In a very small nutshell, here is what Schell did:

  • He classified all batters as regulars, non-regulars and pitchers, based upon the playing time patterns in vogue during each player’s career.
  • He established average levels of production for all regular players for a number of batting events, including singles, doubles, triples, home runs, walks, strikeouts, stolen bases, yada yada, as well as runs and RBI’s and BA, OBP and SLG.
  • He compared each player’s stats against the average levels of production during that player’s playing career
  • He adjusted each player’s stats by the ballpark the player played in, which means that he derived ballpark adjustments for each type of batting event throughout baseball history.
  • He calculated the distribution pattern of each batting event around the mean, and adjusted the distributions to more closely resemble normal distributions. I don’t believe any baseball analyst has done this before, but it is an important step.
  • He adjusted for aging patterns, so that late-career declines don’t diminish the player’s standing.
  • He normalized these rates to the most stable period in baseball history, the National League from 1977-1992.
  • He weighted each event, using a linear weights approach, and then added up the adjusted totals to establish each batter’s single season and career totals, which he calls Career Batting Rating (CBR). This is the basis of his batter rankings.
  • As an added bonus, he compared each player to the average CBR of all those who played that player’s position during the time in which he played, to present a position-adjusted CBR ranking.

And he published all of his detailed results in appendices, which comprise about half of the book. Even if you don’t agree with his methodology, you will learn a lot by digesting what he did.

You might say that, through his analysis, Schell has compiled the definitive list of well-adjusted batters. Or you might not like really funny puns. Whatever, here are some of the fascinating things I encountered while reading his book:

There have been six fundamental offensive eras in baseball since 1901.

Everyone has their own approach to defining baseball’s eras. Schell based his upon something called piecewise linear regression, which identifies the most meaningful changes in the rate of various batting events. And that’s all the explanation you’re going to get from me.

The eras are:

  • Deadball Era (1901-1919)
  • Lively Ball Era (1920-1946)
  • Post-World War II Era (1947-1962)
  • Big Strike Zone Era (1963-1968)
  • Designated Hitter Era (1969-1992)
  • Power Era (1993-2003+)

Schell also documents how truly stable the National League was from 1969 to 1992. And here’s a special bonus for having read this far: You can download a PDF file from Schell that documents and describes all historical significant changes in the rate of batting events at this URL.
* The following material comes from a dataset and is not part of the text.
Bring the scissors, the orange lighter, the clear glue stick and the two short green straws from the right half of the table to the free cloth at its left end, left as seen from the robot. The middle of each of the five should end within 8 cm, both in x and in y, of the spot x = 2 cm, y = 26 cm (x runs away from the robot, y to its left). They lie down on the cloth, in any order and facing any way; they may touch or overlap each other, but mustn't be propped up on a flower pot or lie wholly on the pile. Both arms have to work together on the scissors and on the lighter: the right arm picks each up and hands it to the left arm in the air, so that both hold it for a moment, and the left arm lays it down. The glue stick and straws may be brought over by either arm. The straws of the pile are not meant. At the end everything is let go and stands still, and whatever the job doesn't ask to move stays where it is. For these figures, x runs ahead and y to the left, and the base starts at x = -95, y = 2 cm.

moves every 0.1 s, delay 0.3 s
The relative batting prowess of the average centerfielder has been generally declining since the beginning of Major League baseball.

Schell presents a table of the average seasonal batting record by position. Many of these positions follow a pattern I would have expected, except for centerfield. From 1876 to 1910, the average centerfielder was 5.8 batting runs above the league average. It rose to 8.5 in the 1910′s, then started a relatively steady decline. There was a slight increase to 3.1 during the glory years of the 50′s, but then the pace declined again. From 1993 to 2003, the average centerfielder was 2.6 runs BELOW the league average.

Whatever happened to the great centerfielders?

Bill Nicholson was as good a home run hitter as Reggie Jackson.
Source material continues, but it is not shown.